Хорошо и уютно мне, отдыхающему в отчем доме, в родной деревне, расположенной близ Туа Дуга. Пижоны, доска почета, интеллигенция и японские карликовые ели — как не хватает их в деревне, но, в то же время, как мне без них хорошо. Сидя на низкой табуретке, с короткой палкой в руке, я размахиваю ею, словно дирижер. Поглощенный думами, лениво разгоняю кур, налегающих на кукурузные зерна, щедро сыпанные моей мамой.
Уязвленные моим вмешательством в их частную, неприкасаемую жизнь, несушки квохчут, отпрыгивают, стряхивая с крыльев пыль, раздосадованные равнодушием украдкой наблюдающих за ним петухов. Петухи держатся на почтительном расстоянии, и, как часто это случается у трусов, избегают вступать в бой с выскочкой из столицы, причинившим оскорбление их самкам.
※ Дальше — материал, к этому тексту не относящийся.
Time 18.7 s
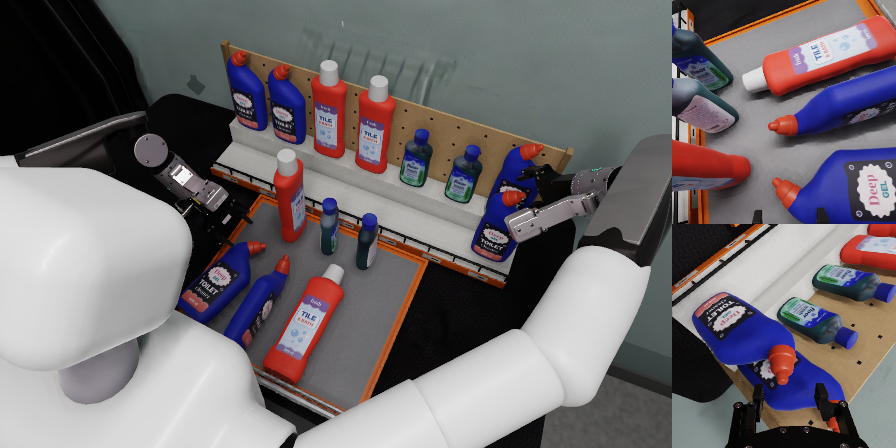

Я был расстроен больше несчастных несушек, брошенных кавалерами. Составление списка порядка посещения родственников, непременно желающих пригласить меня в гости — оказалось запутаннее и сложнее решения задачи о «золотом сечении», в которой деление непрерывной величины в таком отношении, при котором меньшая часть так относится к большей, как большая ко всей величине.
– О чем задумался, сынок? – ласково спрашивает меня мама, продолжая расшвыривать зерна, что делало ее похожей на сеятеля, отчеканенного на старинного монете в червонец. Щедрость эта имела конечным пунктом весьма практичную подоплеку – усыпить бдительность куриного царства, поймать зазевавшую простофилю и отправить на дежурное блюдо – сациви.
Куры начали преувеличенно бодро и шумно поклевывать кукурузу, намекая, что они игнорируют мои опасения за их жизнь. Клюнувшие на халяву — прыгают ножками в кипевший котел, попариться перед встречей с ореховой подливой. Идущие ва-банк, где «банк» остается ушлым, а «ва» всем умничающим, никогда не извлекут пользу из опыта поколений.
– Решаю, к кому когда пойти... Ты отвлеклись от кур, — отвечаю я маме.
– Выкинь глупость из головы. – Советует она.
Я пришел в замешательство. Этого добра у меня хватает, с какой их них расставаться, мама не уточнила.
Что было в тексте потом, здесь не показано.